No existe ninguna lógica y cualquier cosa espantosa puede suceder y, de hecho, sucede de manera inevitable: ésta es la primera y última lógica que impera en El más allá, incluso en un tercio final que adopta de manera sorprendente un cariz más narrativo y que después de las atrocidades contempladas bien podría considerarse anticlimático por la notable ausencia de sangre: Liza y el médico del pueblo que trata de ayudarla sin entender nada de lo que está pasando (David Warbeck) cruzan silenciosos en coche las desiertas calles de una ciudad que parece muerta hasta llegar al hospital en el que trabaja él; allí serán atacados por hordas de zombies –cuenta la leyenda que por imposición de los distribuidores alemanes de la película tras el enorme éxito cosechado allí por Nueva York bajo el terror de los zombi y Miedo en la ciudad de los muertos vivientes– y tratarán de huir, encontrándose de repente en el lúgubre, infinito sótano del hotel del que han intentado escapar sin éxito. Inmersos en una imposible luz blanca, se verán de repente caminando por lo que parecen los restos de un cementerio inmemorial, en realidad el escenario imaginado por el pintor ajusticiado en 1927: como subraya de manera absurda una voz en off que no viene a cuenta de nada, sobretodo después de mostrar un plano del lienzo que empieza a sangrar (“Ahora os enfrentaréis al Mal de las tinieblas y a todo lo que hay en él inexplorado”), Lisa y el Dr. John McCabe están atrapados en el horror para siempre.


(1) “Tiene buenas ideas pero no posee el menor sentido de la construcción, de la progresión”, diría Fulci en referencia al guión de El más allá (citado por Jesús Palacios: “El enigma Fulci”, en Del giallo al gore. Cine fantástico y de terror italiano, Semana de Cine Fantástico y de Terror de San Sebastián, Donostia, 1997, pág. 194).
(2) Para más información sobre las ideas y la concepción escénica de Artaud, es recomendable la lectura de El teatro y su doble (Barcelona: Edhasa, 2001).

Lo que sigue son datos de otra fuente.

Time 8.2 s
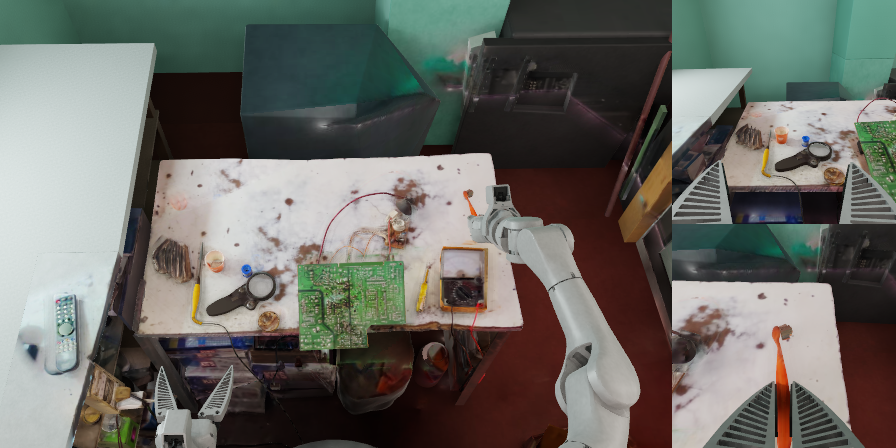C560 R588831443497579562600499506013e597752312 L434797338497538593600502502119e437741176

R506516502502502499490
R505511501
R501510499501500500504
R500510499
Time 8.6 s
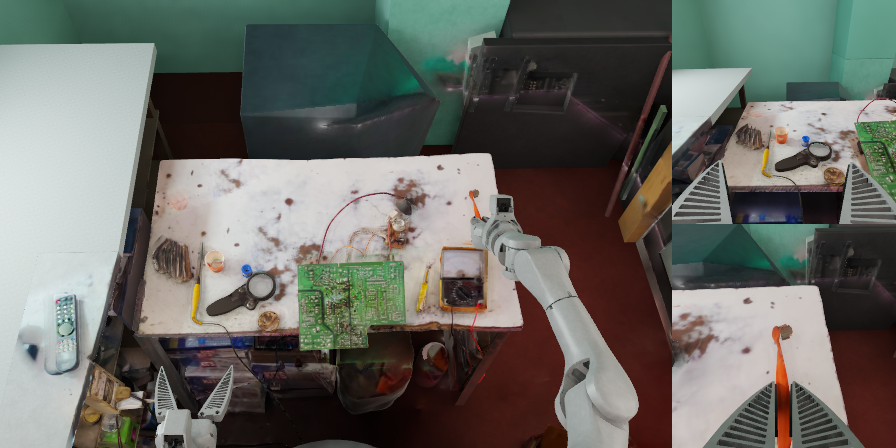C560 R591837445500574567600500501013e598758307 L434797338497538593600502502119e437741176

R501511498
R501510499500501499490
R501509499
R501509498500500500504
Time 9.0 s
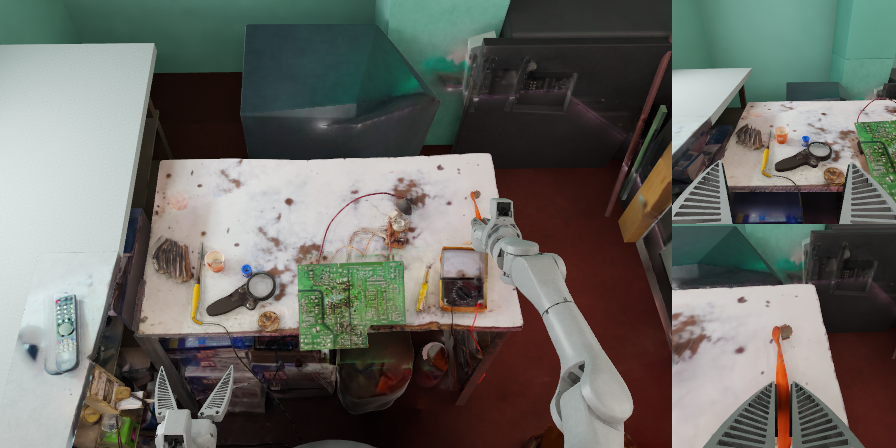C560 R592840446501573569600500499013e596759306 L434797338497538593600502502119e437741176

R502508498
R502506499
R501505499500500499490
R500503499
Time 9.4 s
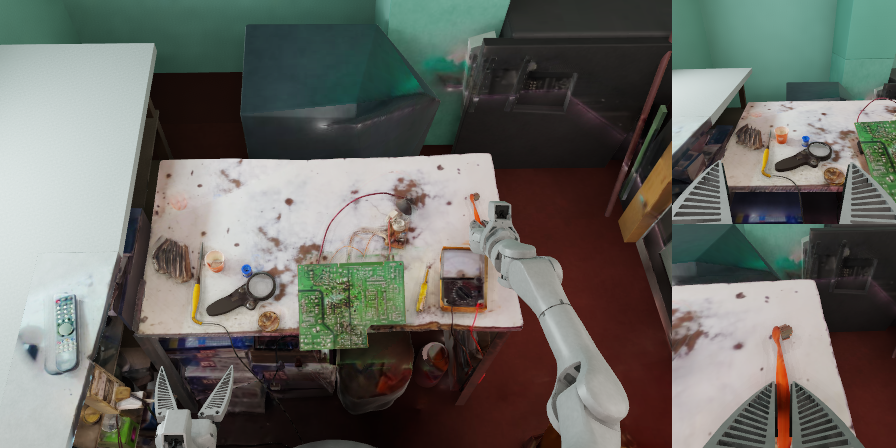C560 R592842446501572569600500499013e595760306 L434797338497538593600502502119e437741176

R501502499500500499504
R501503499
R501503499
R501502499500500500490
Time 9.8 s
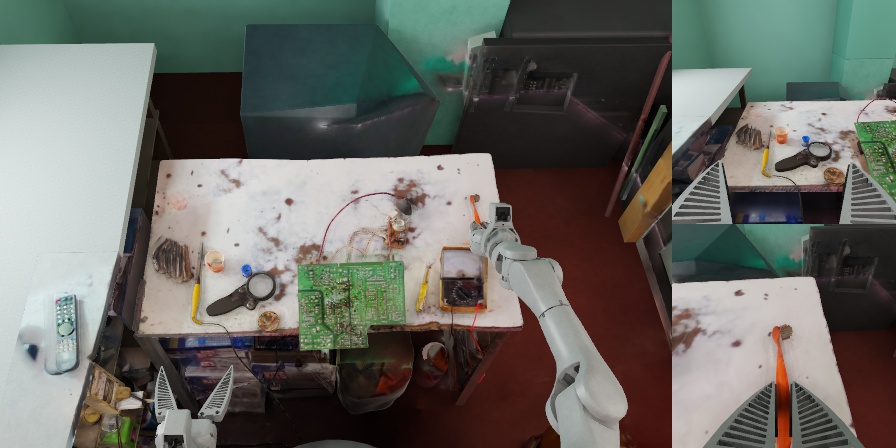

(3) El libro de Eibon es una creación del escritor norteamericano Clark Ashton Smith relacionado con la cosmogonía de “Los mitos de Cthulhu” ideada por H. P. Lovecraft. Gira alrededor de temas arcanos como la resurrección de los muertos, rituales demoníacos, dimensiones paralelas y magia negra, y según la leyenda fue dictado al infame nigromante Eibon por el dios-demonio Tsathoggua en una remota era prehistórica.
(4) “El enigma Fulci”, Op. Cit., pág. 195.

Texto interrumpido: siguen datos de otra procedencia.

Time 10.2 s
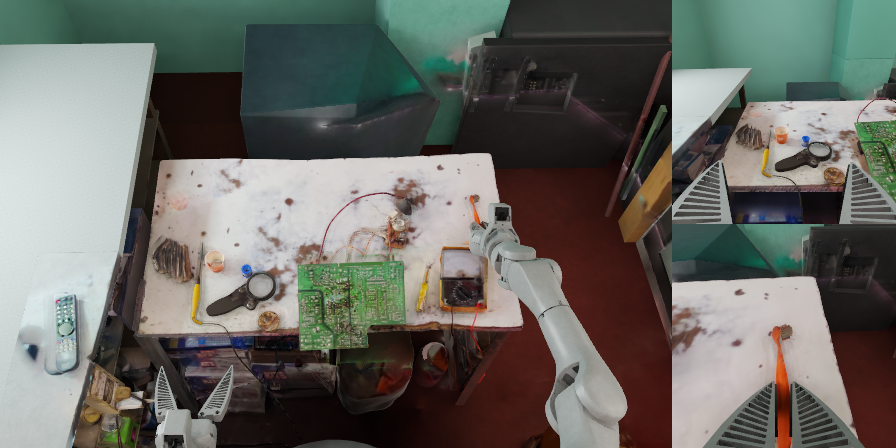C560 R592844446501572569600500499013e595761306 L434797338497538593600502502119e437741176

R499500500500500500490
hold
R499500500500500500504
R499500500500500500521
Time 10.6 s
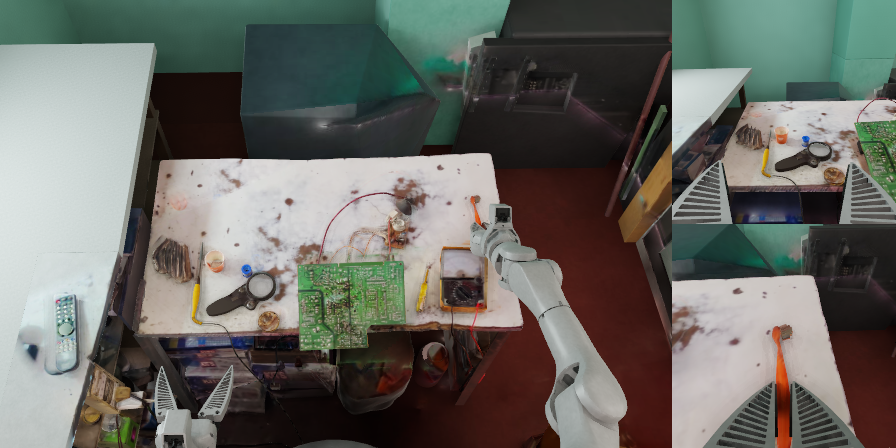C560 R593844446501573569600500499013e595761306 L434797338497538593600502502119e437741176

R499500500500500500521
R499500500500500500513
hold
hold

(5) Andrea Bruni, en “Lucio Fulci. La rebelión del carnicero” (Antología del cine fantástico italiano, Granada: Retroback / Séptimo Vicio / Quatermass, 2008, pág. 102), cuenta al respecto una anécdota ciertamente curiosa: “¡No puede bromearse con el género!” exclamó Fulci mientras abandonaba indignado la sala a la que asistía a la proyección de Braindead, tu madre se ha comido a mi perro (Braindead, Peter Jackson, 1992).

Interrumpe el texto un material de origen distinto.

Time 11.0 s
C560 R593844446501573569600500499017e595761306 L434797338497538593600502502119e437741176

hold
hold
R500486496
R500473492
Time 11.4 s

    FICHA TÉCNICO-ARTÍSTICA:
    Italia, 1981. 87 minutos. Color. Dirección: Lucio Fulci Producción: Fabrizio de Angelis, para Fulvia Film Guión: Dardano Sacchetti, Giorgio Mariuzzo y Lucio Fulci, sobre una historia de Dardano Sacchetti Fotografía: Sergio Salvati Música: Fabio Frizzi Diseño de producción: Massimo Lentini Montaje: Vincenzo Tomassi Intérpretes: Katherine MacColl (Liza Merrill), David Warbeck (Dr. John Warbeck), Sarah Séller [Cinzia Monreale] (Emily), Antoine Saint John (Schweick), Veronica Lazar (Martha), Anthony Flees (Larry), Giovanni de Nava (Joe), Al Cliver (Dr. Harris).